Raum bared his teeth. “Try it and lose an arm.” But he relented at last, parting his wings to reveal Ember’s unconscious form. He remembered that she was naked from the waist up, and turned her into him so that Jarrod couldn’t get a good look, gripped by another wave of unreasonable possessiveness. He could tell from the odd look the Reaper gave him that he’d noticed, but for once, Jarrod kept his opinion to himself.
Instead, he leaned over her, eyes intense. He reached out one long-fingered hand and brushed a lock of gleaming hair away from the side of Ember’s face, and Raum felt his fists clench. That was followed by a wave of nauseating pain, payment for moving his abused hands without thinking.
“Well?” he gritted out when the Reaper continued to examine her silently. Jarrod raised his gaze to him, and it was as black as a starless night.
“Why did you save her?”
Raum blinked. “What?”
“Why did you save this woman?” Jarrod repeated. “Be cause that’s what you’ve done. And considering what, and who, she is, I’m a little confused. I don’t know what it cost you, exactly,” he continued, his voice dropping, and Raum saw his eyes go to his smoking hands. “But I’m going to guess it was quite a bit.”
Raum paused, torn between the truth and keeping up appearances, though the latter would mean the end of this bizarre conversation with the Reaper. He’d never looked at the agents of Death as much more than a necessary nuisance, sometimes entertaining to bother, completely useless when it came to information. But Jarrod, with whom he’d engaged in the occasional war of words with over this soul or that, seemed to want to tell him something. And the days when he could afford to blow such an impression off were gone.
“It … she was guarded. Stupid nefari was meant to protect her and turned on her as soon as it got excited.” He shrugged. “I should have been more careful.

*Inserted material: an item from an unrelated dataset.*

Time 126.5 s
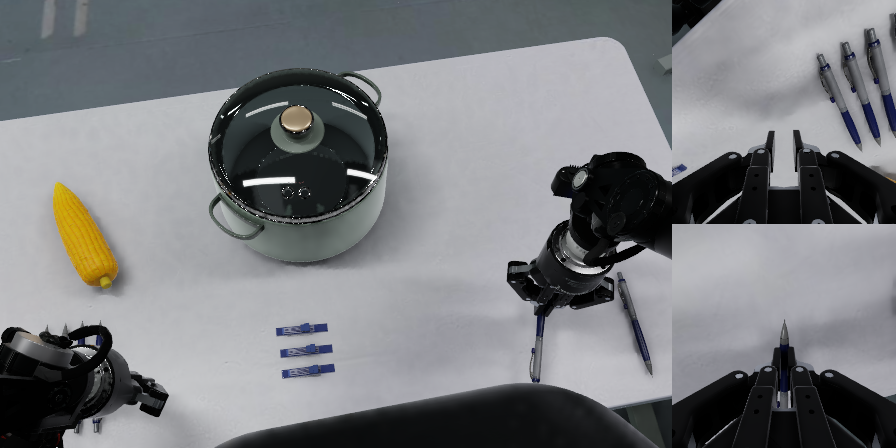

She’s important to this Nexus business, and … Uriel doesn’t want her hurt.” It was as close as he would come to the truth, to his own interest in protecting her.
“But why you?” Jarrod asked, and he seemed genuinely perplexed.
“Because I said I would. Because this is the sorry state my existence has been reduced to.” A muscle in his jaw twitched. “Because it’s my fault she got hurt. Why does it matter to you anyway, Jarrod?” The words sounded foreign to his own ears, rolling strangely off his tongue. When was the last time he had admitted to anything resembling guilt? And yet it was true, all true.